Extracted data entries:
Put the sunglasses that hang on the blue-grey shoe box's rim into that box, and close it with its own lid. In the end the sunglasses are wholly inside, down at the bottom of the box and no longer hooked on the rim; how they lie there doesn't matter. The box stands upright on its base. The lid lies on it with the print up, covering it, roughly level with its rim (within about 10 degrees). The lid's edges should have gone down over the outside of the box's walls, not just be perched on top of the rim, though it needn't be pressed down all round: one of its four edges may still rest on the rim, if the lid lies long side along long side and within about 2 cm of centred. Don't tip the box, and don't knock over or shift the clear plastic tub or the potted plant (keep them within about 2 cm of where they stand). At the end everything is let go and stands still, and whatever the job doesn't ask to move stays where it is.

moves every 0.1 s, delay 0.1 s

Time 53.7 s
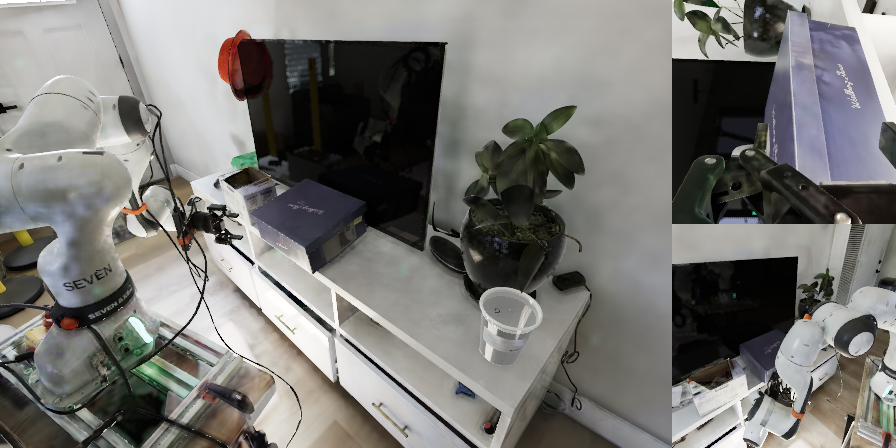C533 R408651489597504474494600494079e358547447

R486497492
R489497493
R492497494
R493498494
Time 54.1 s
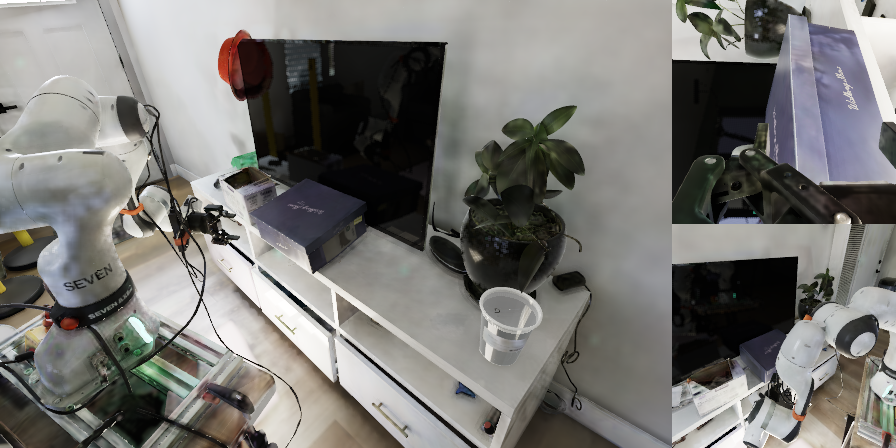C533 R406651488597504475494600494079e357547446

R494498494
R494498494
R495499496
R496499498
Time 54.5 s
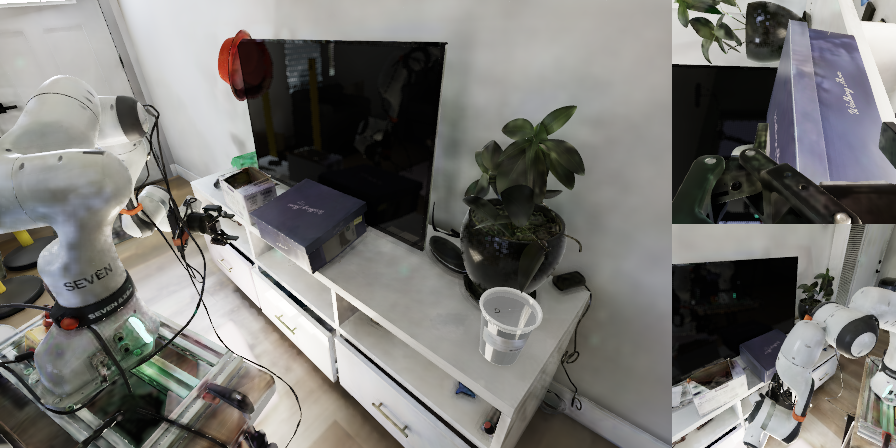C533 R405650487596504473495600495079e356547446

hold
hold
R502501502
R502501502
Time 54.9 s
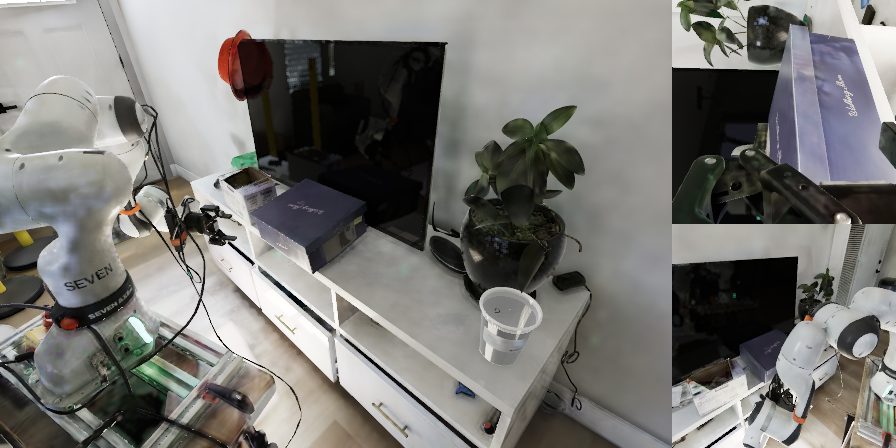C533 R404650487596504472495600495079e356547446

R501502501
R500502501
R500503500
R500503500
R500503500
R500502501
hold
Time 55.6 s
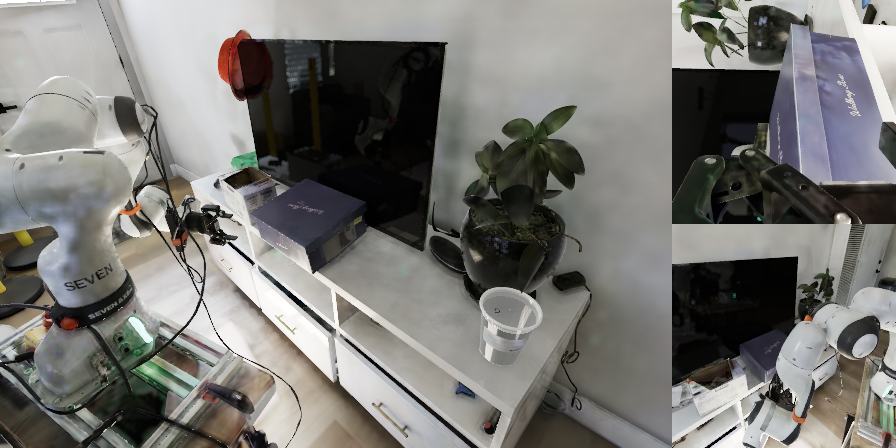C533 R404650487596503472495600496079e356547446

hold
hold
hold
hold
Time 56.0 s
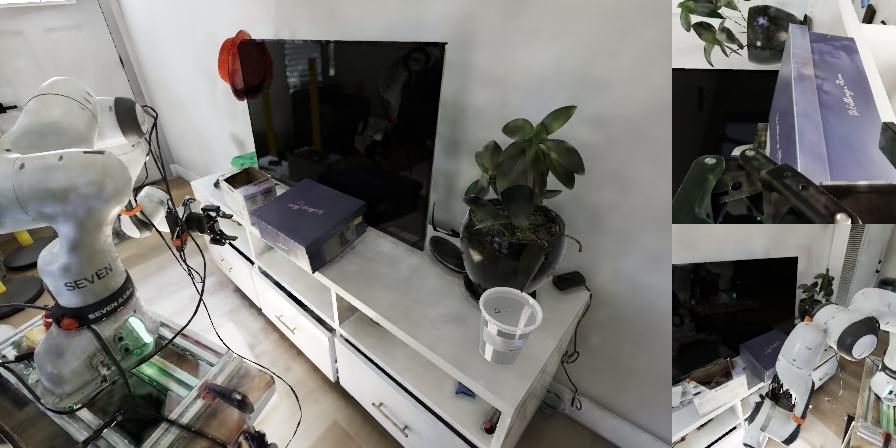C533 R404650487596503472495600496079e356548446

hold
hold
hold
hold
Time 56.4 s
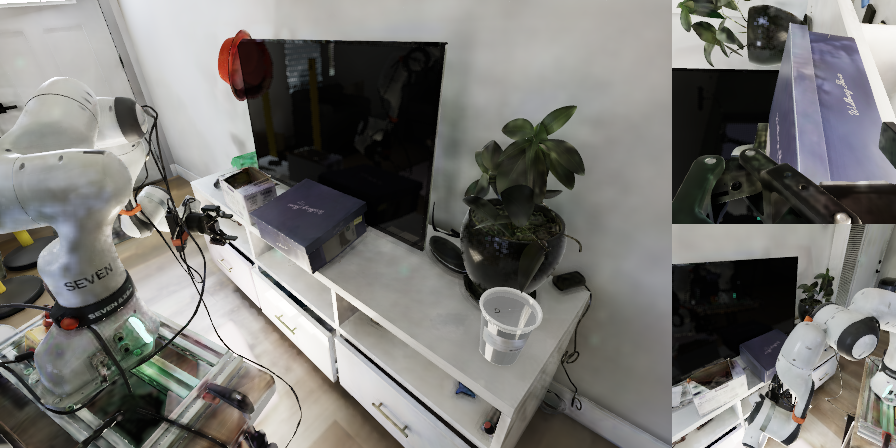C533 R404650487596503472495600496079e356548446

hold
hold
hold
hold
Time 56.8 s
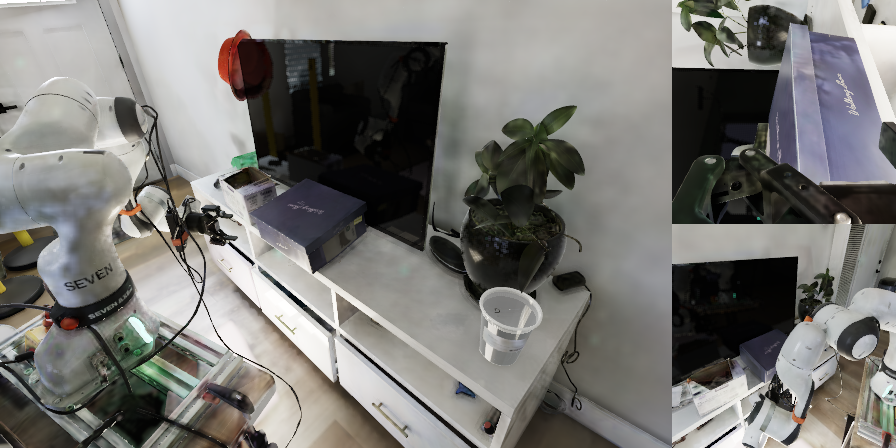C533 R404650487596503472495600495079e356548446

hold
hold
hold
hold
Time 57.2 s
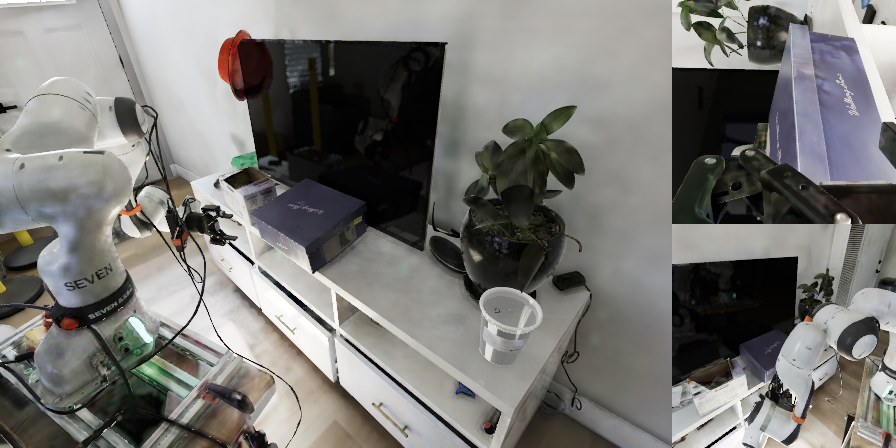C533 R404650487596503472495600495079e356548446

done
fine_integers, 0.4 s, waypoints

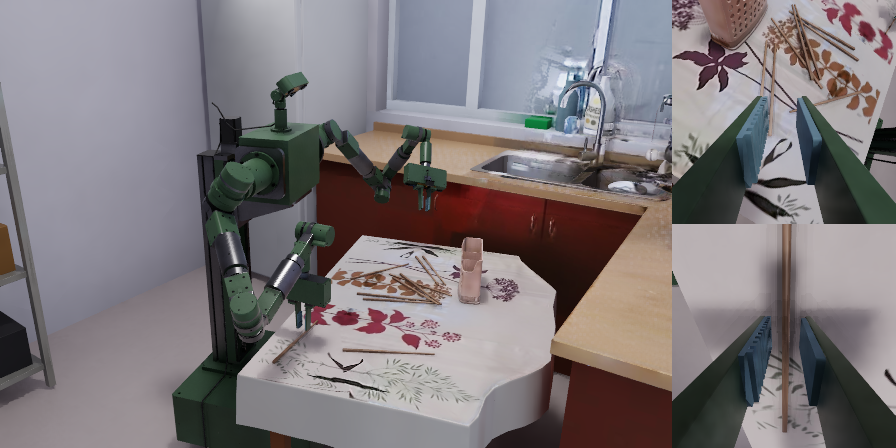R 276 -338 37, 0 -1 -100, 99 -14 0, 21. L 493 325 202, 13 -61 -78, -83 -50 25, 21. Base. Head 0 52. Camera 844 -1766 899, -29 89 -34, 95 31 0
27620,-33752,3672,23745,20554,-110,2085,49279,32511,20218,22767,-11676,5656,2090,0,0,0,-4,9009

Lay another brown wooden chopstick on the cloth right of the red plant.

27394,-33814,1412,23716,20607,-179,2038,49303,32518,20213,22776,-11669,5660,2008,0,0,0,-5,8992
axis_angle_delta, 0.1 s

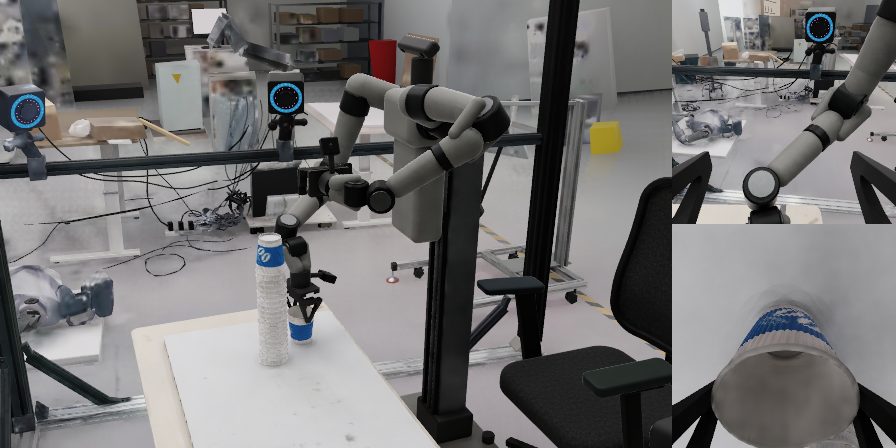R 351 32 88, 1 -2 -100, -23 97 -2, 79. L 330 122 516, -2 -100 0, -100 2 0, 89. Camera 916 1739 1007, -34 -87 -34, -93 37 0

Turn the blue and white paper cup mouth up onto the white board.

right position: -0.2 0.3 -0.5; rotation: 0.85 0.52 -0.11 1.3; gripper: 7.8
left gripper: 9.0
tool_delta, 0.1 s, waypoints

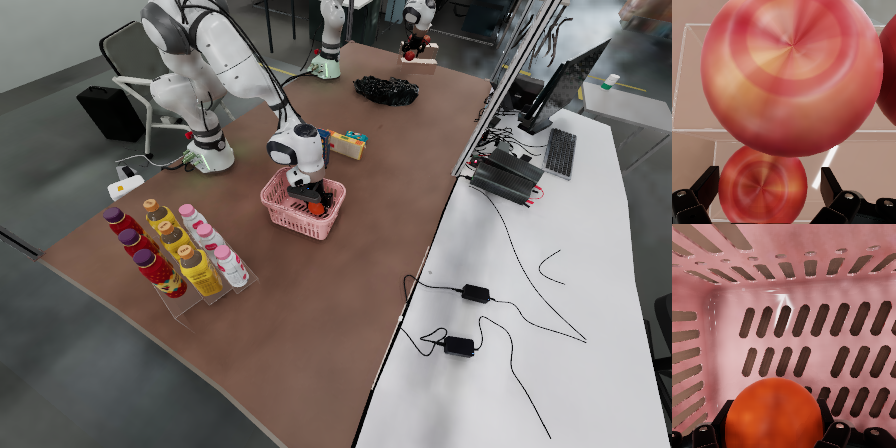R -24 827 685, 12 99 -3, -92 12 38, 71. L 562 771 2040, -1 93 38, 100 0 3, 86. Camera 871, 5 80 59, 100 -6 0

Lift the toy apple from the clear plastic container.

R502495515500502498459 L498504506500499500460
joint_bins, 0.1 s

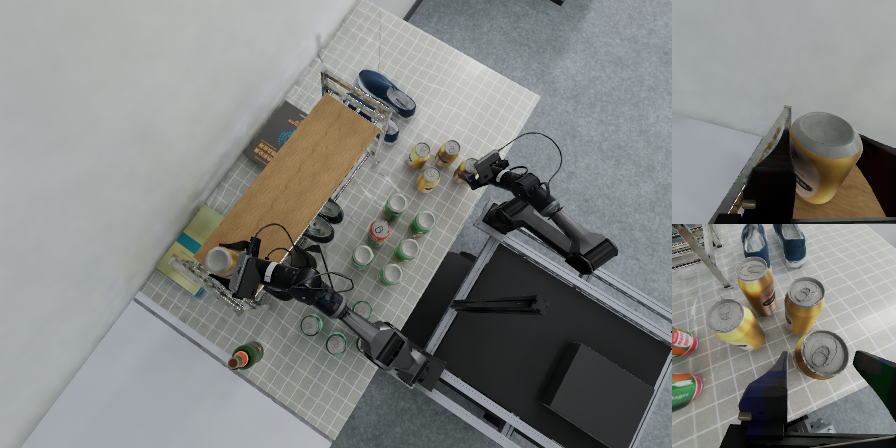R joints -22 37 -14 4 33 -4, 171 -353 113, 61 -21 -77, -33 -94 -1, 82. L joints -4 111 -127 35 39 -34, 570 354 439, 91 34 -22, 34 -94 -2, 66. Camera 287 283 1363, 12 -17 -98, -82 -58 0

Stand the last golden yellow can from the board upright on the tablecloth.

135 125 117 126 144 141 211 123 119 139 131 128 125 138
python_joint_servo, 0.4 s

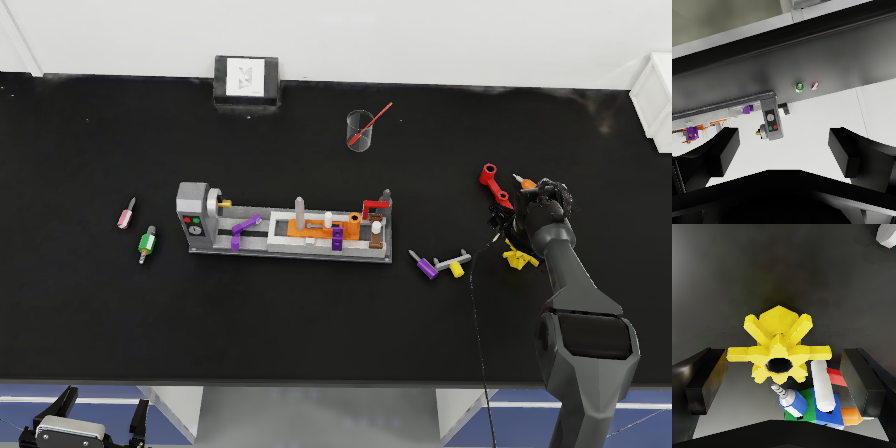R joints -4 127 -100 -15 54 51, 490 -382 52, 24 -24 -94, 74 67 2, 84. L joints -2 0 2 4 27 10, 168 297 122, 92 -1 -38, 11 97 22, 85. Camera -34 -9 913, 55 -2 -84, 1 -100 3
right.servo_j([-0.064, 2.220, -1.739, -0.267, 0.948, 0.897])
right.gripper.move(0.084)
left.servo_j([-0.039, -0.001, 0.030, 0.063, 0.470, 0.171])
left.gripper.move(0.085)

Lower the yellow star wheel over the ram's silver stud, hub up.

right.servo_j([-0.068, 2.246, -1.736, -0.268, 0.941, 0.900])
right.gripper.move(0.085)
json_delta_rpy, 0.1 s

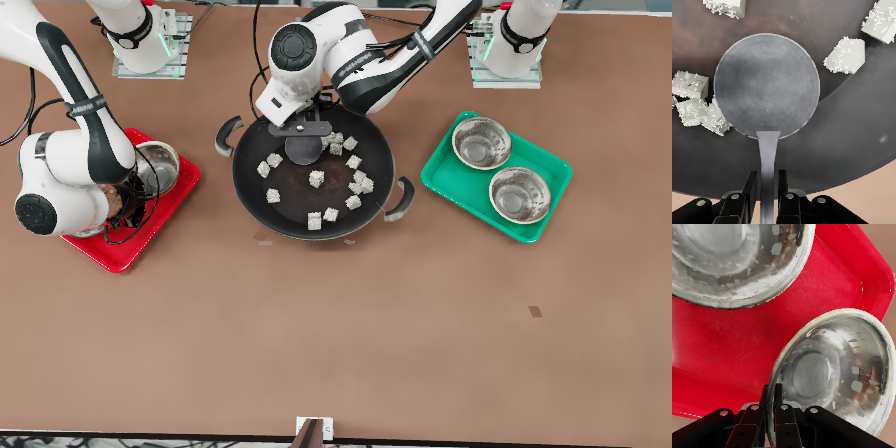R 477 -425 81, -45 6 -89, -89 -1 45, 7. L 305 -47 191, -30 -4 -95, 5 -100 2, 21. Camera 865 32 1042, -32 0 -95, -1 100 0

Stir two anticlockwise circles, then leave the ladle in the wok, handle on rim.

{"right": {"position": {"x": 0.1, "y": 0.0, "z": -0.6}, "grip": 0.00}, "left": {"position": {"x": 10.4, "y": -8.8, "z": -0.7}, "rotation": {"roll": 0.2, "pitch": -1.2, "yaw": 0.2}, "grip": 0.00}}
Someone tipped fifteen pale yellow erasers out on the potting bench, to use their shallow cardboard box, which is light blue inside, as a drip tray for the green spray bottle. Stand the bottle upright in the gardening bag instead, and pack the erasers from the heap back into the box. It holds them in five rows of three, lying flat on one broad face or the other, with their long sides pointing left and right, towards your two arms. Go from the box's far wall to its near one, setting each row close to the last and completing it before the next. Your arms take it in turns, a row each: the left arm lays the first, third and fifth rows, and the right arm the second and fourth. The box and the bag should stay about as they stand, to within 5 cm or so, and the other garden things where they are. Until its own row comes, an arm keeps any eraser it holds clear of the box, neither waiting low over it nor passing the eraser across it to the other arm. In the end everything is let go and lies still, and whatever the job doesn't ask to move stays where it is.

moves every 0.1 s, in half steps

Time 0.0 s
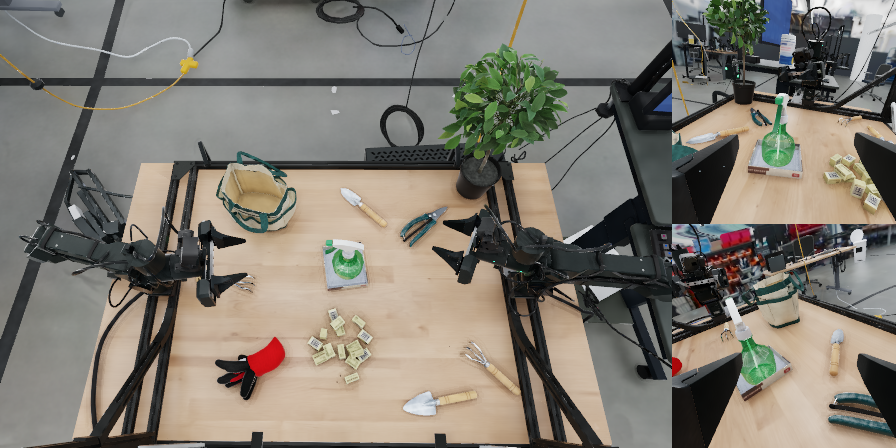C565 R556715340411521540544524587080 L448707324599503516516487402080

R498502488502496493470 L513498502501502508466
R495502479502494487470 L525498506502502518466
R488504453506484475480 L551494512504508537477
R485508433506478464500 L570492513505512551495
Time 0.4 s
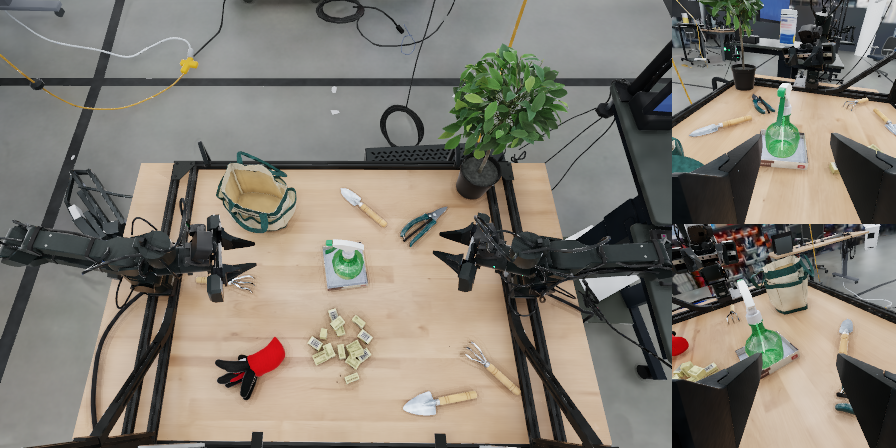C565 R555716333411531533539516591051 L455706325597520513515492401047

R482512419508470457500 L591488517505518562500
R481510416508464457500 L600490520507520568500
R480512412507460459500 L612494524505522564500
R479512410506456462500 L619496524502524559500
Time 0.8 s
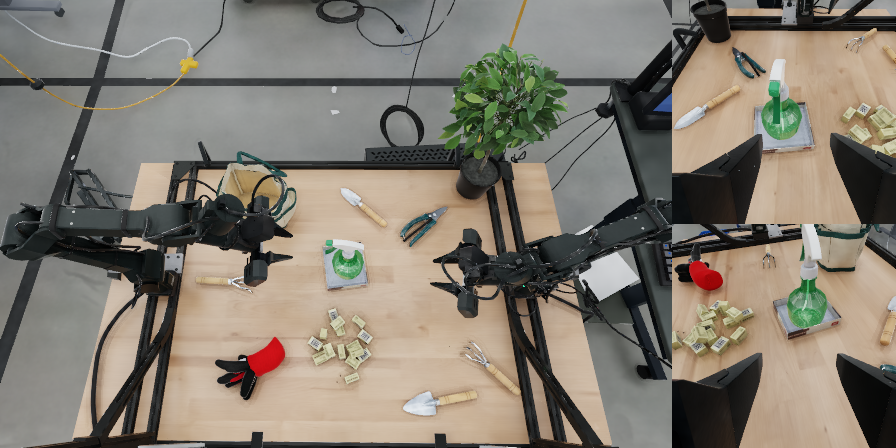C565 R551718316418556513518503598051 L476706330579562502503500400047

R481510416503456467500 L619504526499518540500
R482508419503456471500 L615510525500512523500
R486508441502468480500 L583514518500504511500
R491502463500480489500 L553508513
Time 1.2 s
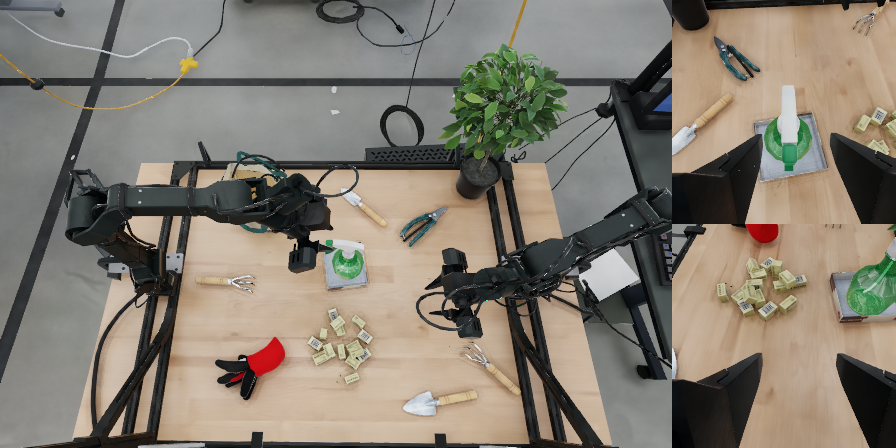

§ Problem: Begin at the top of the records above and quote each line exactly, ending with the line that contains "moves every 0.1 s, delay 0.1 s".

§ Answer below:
Put the sunglasses that hang on the blue-grey shoe box's rim into that box, and close it with its own lid. In the end the sunglasses are wholly inside, down at the bottom of the box and no longer hooked on the rim; how they lie there doesn't matter. The box stands upright on its base. The lid lies on it with the print up, covering it, roughly level with its rim (within about 10 degrees). The lid's edges should have gone down over the outside of the box's walls, not just be perched on top of the rim, though it needn't be pressed down all round: one of its four edges may still rest on the rim, if the lid lies long side along long side and within about 2 cm of centred. Don't tip the box, and don't knock over or shift the clear plastic tub or the potted plant (keep them within about 2 cm of where they stand). At the end everything is let go and stands still, and whatever the job doesn't ask to move stays where it is.

moves every 0.1 s, delay 0.1 s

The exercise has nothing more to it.